PH Gallery
547 West 27th Street, 2nd Floor, 212-564-4480
Chelsea
September 8 - October 15, 2005
Reception: Thursday, September 8, 6 - 8 PM
Web Site
Osaka-based installation artist Tomoko Inagaki in her first New York solo show, Dune/Trip.
Tomoko Inagaki’s artworks explore the boundaries between fantasy and reality in contemporary, postwar, post-bubble Japan. Her installation Dune/Trip consists of newspapers, magazines and other media detritus buried under formless piles of sand. A staircase, also made of sand, emerges from this wasteland to abut a looped video projection of a girl wearing white clothes, her face expressionless, eternally descending a staircase to pause at that liminal point where the imagined world meets an immediate world of information and materiality. These two worlds, so similar and yet different, are separated by only the most delicate boundary.

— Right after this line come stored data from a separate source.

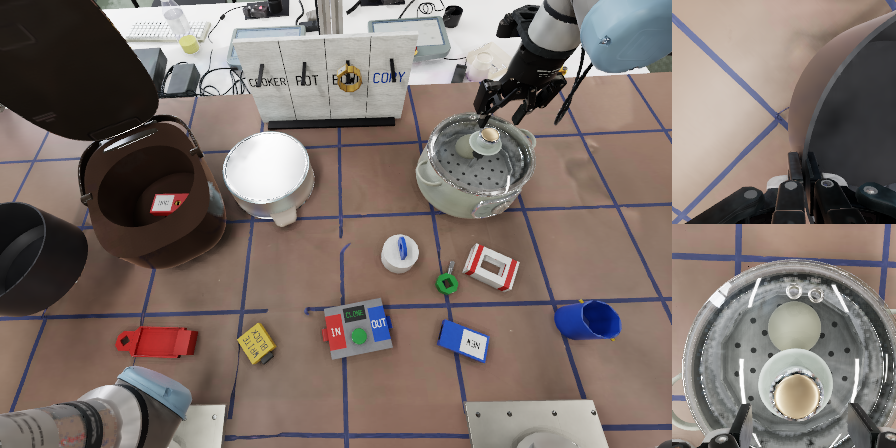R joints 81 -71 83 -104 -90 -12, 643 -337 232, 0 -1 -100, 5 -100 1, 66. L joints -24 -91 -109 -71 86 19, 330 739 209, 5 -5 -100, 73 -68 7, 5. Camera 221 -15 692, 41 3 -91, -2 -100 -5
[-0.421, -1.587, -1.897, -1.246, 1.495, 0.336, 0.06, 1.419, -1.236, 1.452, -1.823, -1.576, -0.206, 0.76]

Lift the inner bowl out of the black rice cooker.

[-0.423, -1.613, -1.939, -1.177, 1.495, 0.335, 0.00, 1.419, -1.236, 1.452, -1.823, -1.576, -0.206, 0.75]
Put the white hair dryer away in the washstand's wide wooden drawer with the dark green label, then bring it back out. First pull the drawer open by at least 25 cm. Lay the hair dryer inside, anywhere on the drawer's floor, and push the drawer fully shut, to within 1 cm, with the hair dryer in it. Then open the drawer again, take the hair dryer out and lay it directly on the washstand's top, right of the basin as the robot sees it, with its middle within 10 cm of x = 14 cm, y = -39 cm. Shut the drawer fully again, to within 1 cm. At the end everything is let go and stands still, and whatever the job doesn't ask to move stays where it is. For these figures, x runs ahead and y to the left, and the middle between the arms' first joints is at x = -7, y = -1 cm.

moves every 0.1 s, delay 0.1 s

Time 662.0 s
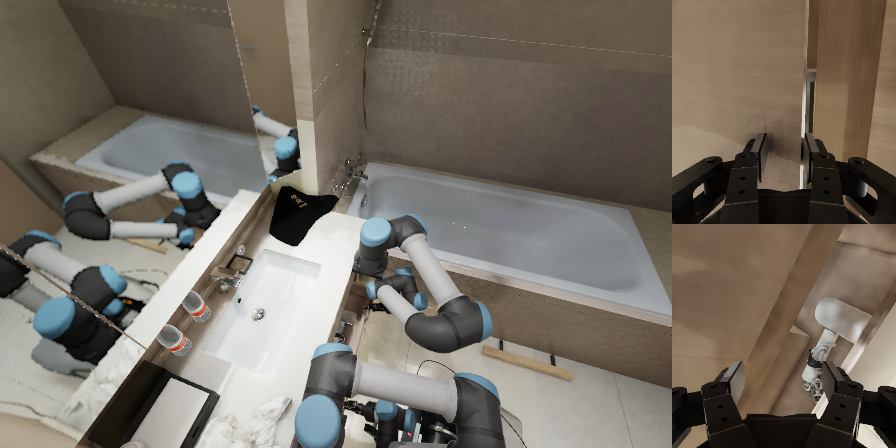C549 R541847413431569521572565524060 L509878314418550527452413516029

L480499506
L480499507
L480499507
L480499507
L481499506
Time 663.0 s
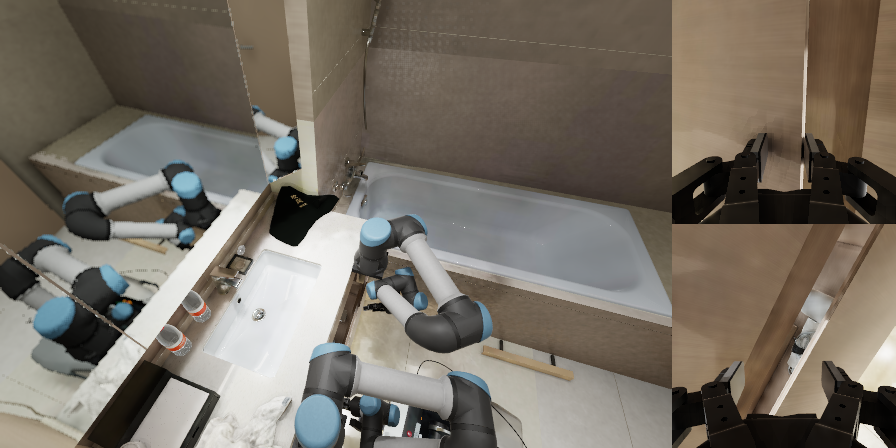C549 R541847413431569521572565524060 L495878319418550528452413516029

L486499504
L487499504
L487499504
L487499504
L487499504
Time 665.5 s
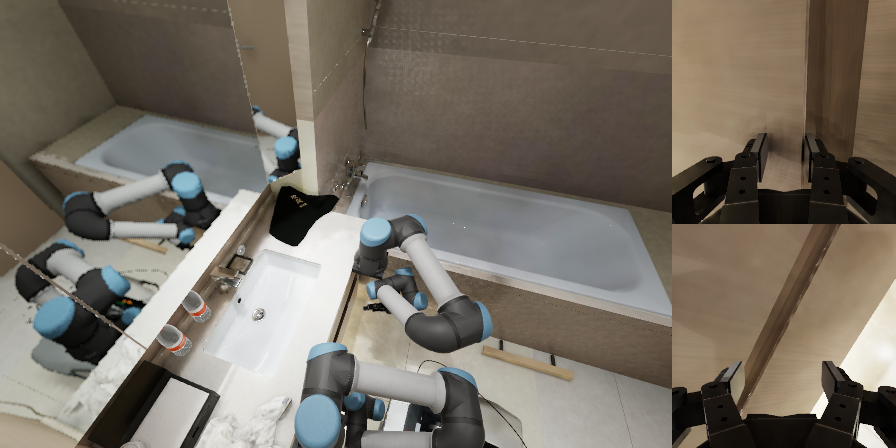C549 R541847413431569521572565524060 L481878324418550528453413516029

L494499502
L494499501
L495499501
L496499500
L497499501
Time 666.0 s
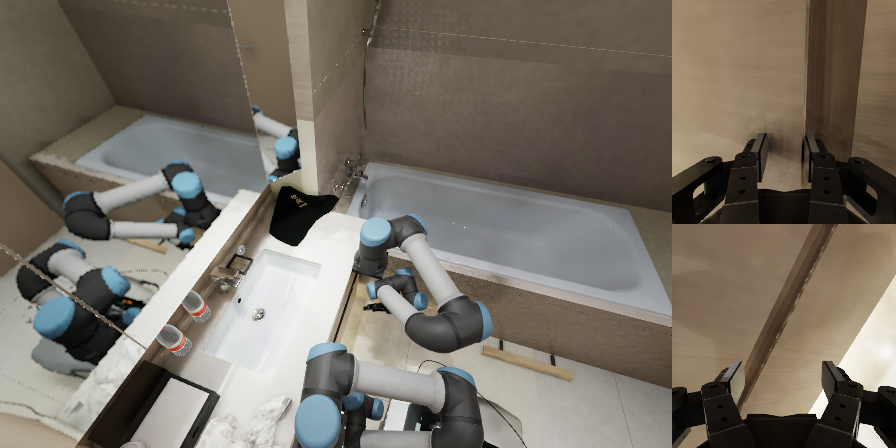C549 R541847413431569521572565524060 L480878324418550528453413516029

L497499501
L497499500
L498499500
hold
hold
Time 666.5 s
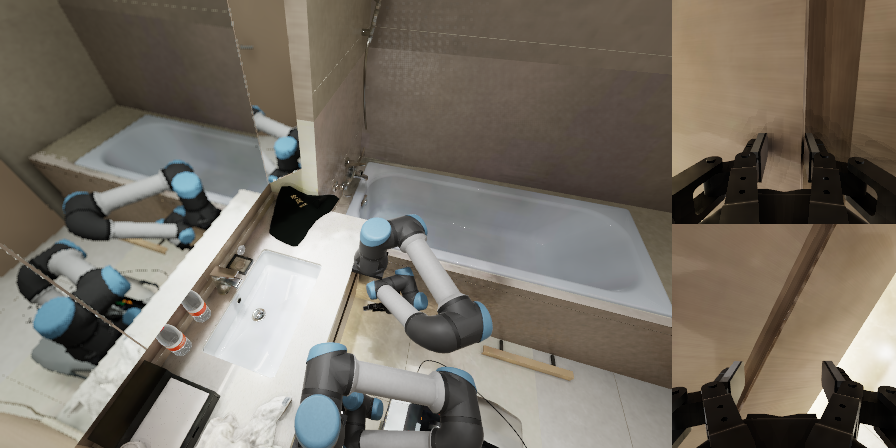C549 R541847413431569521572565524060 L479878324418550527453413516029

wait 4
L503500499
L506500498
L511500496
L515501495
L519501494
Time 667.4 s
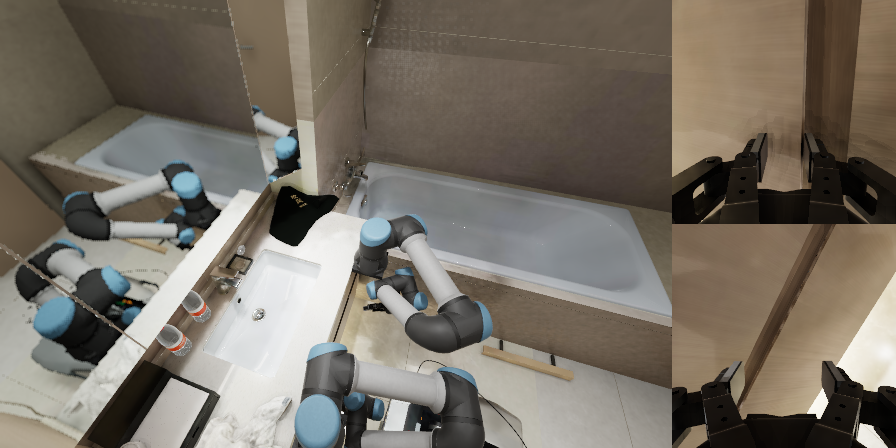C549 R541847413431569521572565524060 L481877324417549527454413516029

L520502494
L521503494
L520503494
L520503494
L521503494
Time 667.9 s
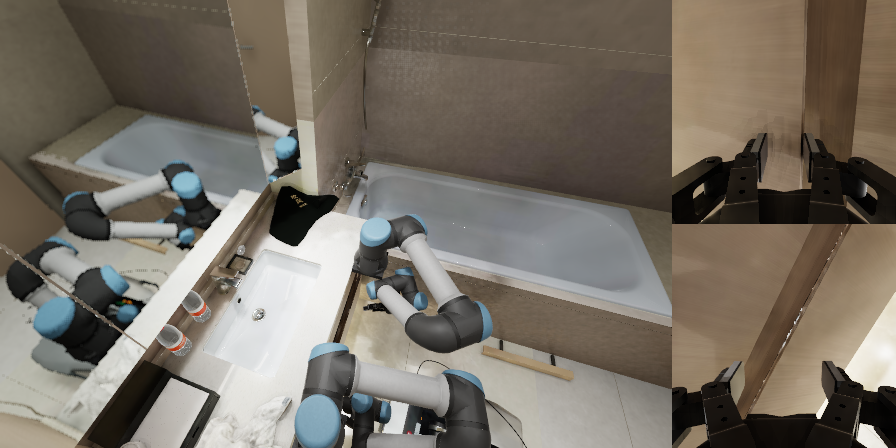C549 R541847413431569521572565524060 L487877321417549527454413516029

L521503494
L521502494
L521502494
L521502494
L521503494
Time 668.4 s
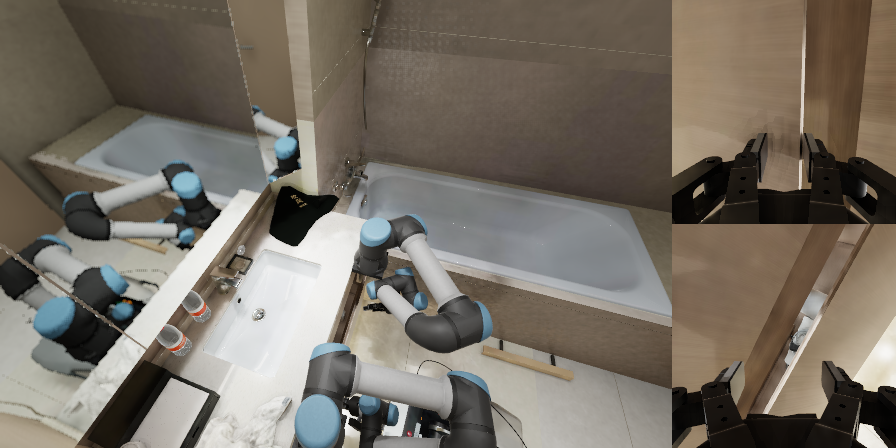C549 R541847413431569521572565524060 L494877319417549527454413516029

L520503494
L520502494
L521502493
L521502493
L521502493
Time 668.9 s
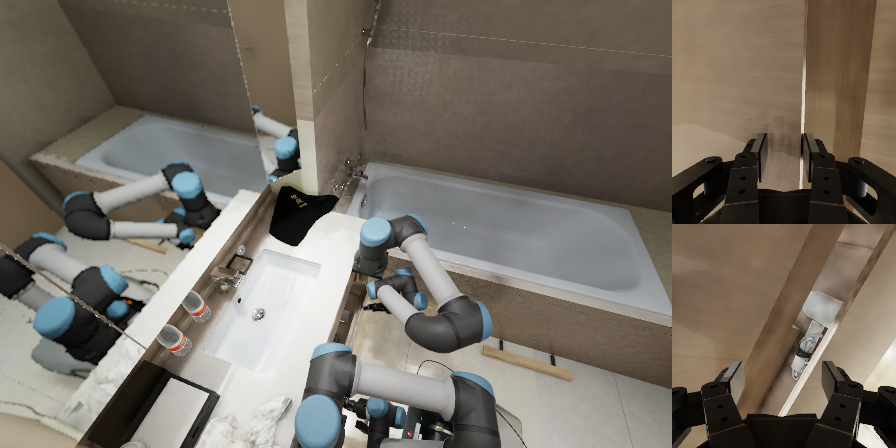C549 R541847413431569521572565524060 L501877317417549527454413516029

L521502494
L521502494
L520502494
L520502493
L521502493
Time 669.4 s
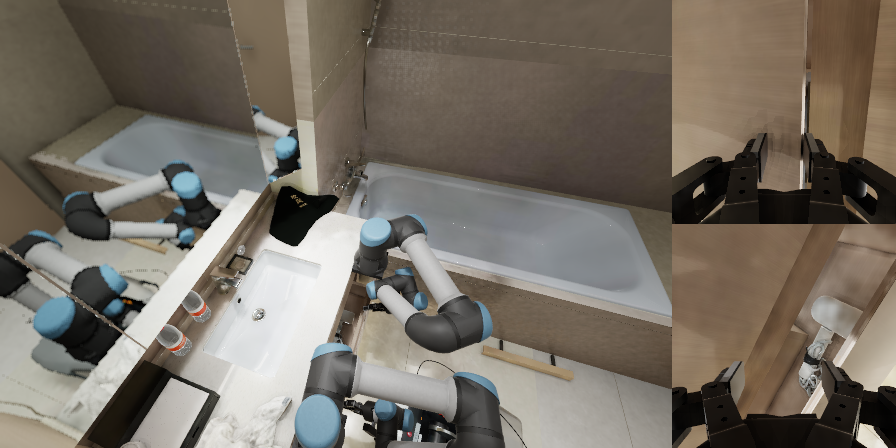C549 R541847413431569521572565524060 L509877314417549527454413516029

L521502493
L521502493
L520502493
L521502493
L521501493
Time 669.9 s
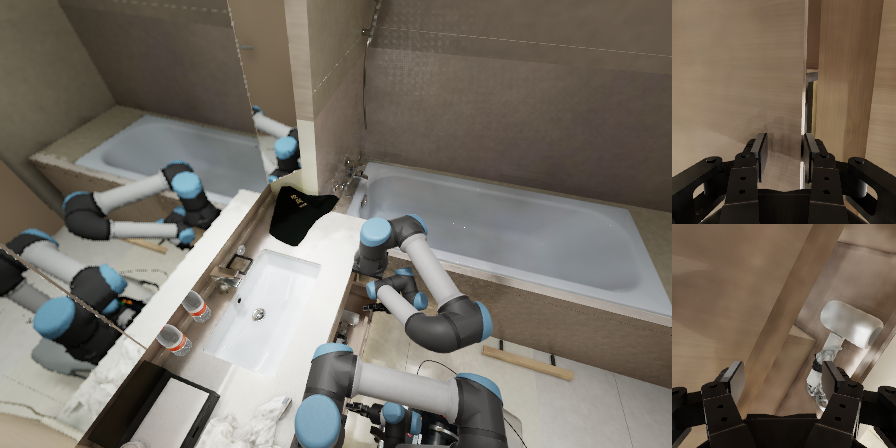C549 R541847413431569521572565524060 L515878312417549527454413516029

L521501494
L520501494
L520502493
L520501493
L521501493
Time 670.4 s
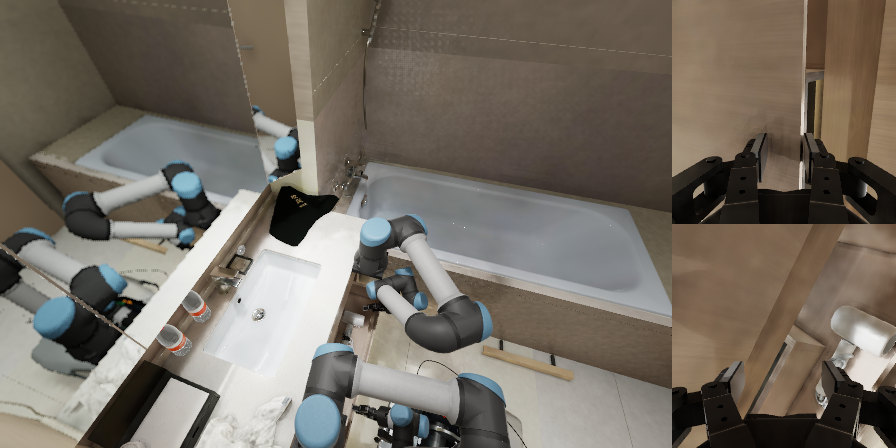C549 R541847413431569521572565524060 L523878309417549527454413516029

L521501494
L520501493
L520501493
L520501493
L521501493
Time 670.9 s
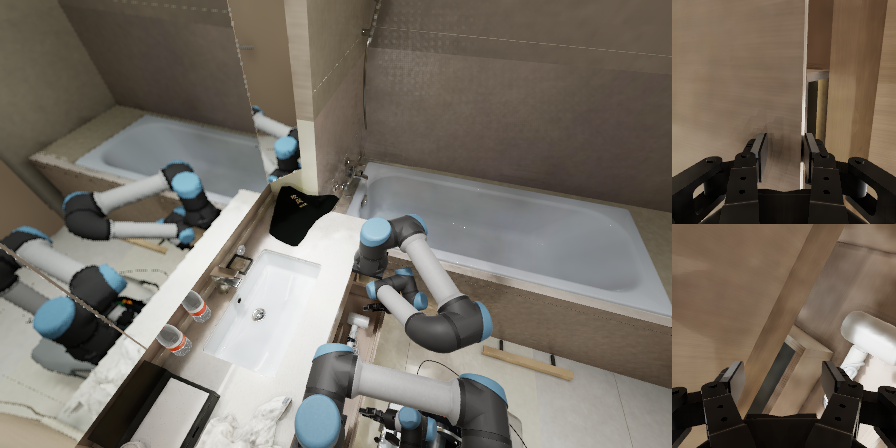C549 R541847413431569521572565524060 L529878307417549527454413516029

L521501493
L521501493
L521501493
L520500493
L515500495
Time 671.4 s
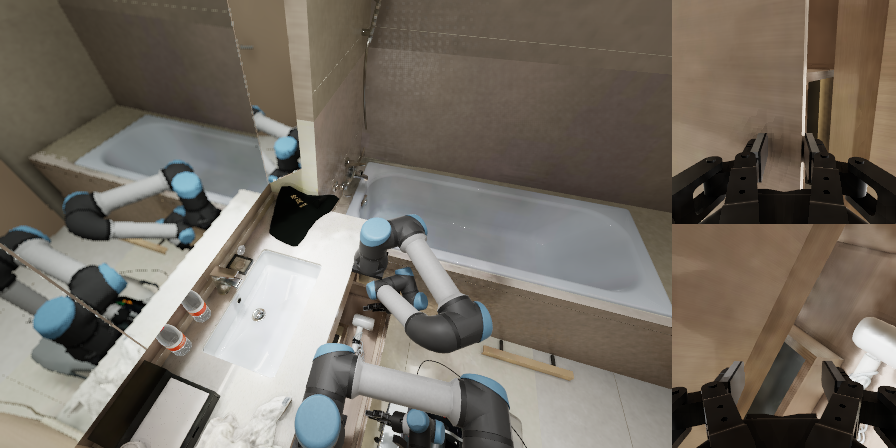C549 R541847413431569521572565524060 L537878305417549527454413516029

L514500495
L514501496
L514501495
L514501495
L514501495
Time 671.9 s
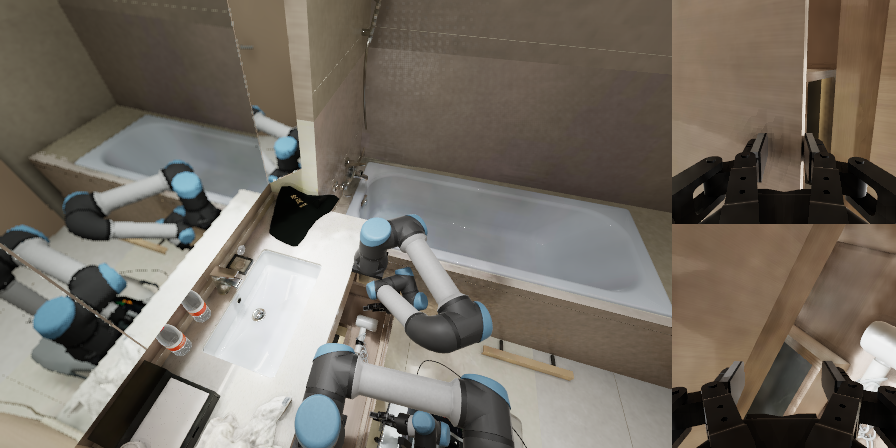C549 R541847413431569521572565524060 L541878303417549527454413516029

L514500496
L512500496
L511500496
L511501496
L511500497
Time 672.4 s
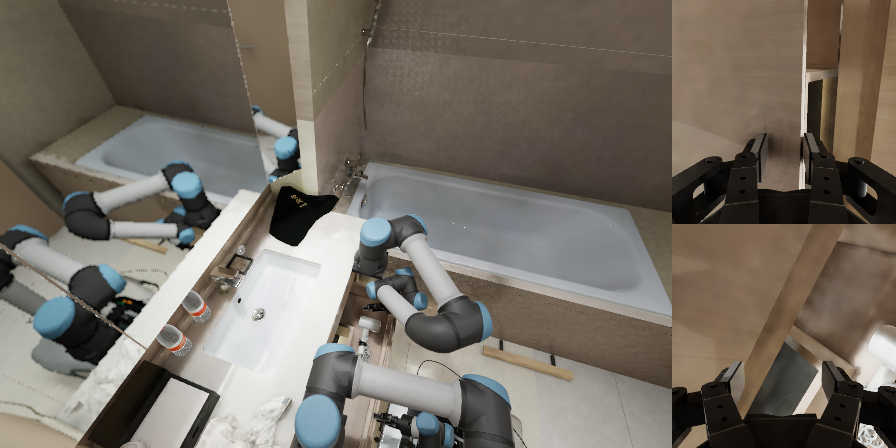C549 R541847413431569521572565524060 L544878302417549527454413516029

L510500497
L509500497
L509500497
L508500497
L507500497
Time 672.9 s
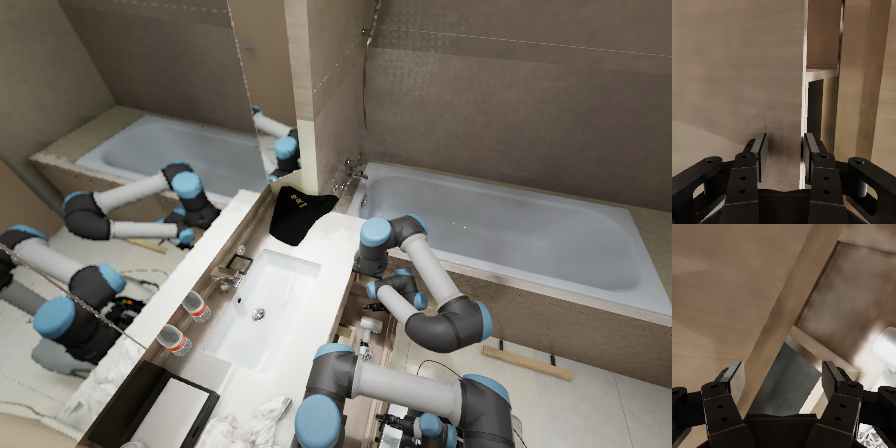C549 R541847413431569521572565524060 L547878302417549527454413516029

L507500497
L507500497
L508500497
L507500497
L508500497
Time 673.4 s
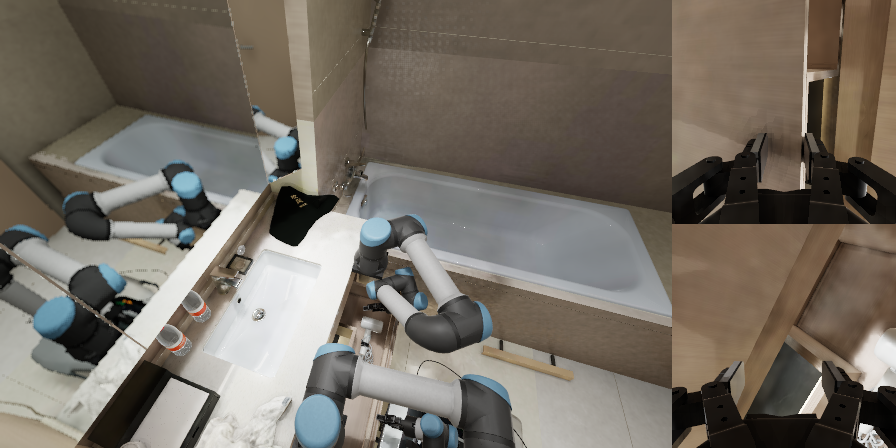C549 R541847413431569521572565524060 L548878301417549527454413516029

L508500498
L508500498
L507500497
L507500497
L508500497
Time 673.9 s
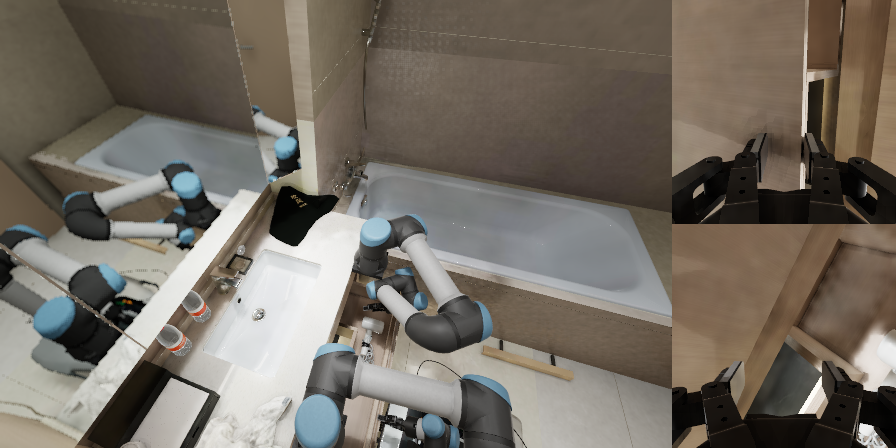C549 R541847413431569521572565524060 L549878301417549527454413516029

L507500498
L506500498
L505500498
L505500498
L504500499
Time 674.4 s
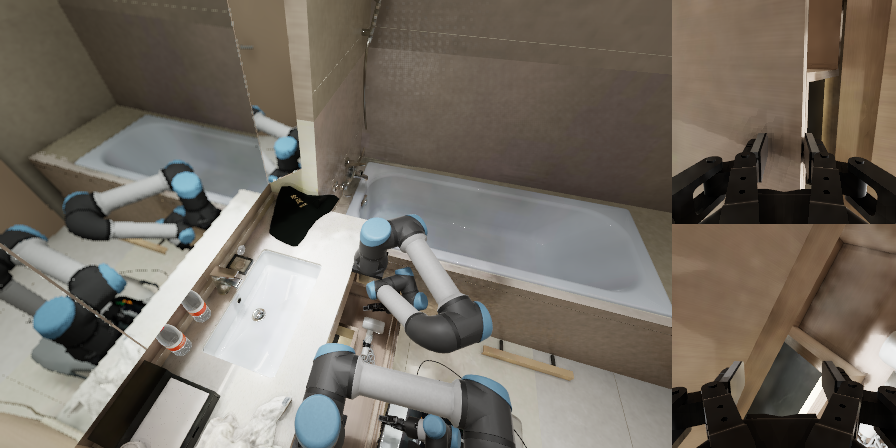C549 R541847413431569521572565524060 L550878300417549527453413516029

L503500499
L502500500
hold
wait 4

Exhibited along with a sketch that provides the basis for Dune/Trip, Inagaki’s installation presents a frail and beautiful layer of difference, drawing attention to the difficulties inherent in delineating fact from fiction, and in so doing, making us feel once more the possibility of dreaming.
Inagaki includes a second video piece, White Color, for this exhibition, wherein she explores the uncertainties of boundary-making from a different perspective.
Currently based in Osaka, Tomoko Inagaki earned her BA in Fine Arts at Middlesex University, UK. She has exhibited widely in galleries, museums, and alternative spaces in Japan and Europe, including Art Tower Mito (Japan), Gunma Museum of Art (Japan), Museum of Contemporary Art, Hiroshima (Japan), The Arches Gallery (UK), and Krinzinger Projekte (Vienna). She has been awarded the Ray Finnis Trust Award in 1999 (UK), and the Fifth Shiseido ADSP in 2002 (Japan).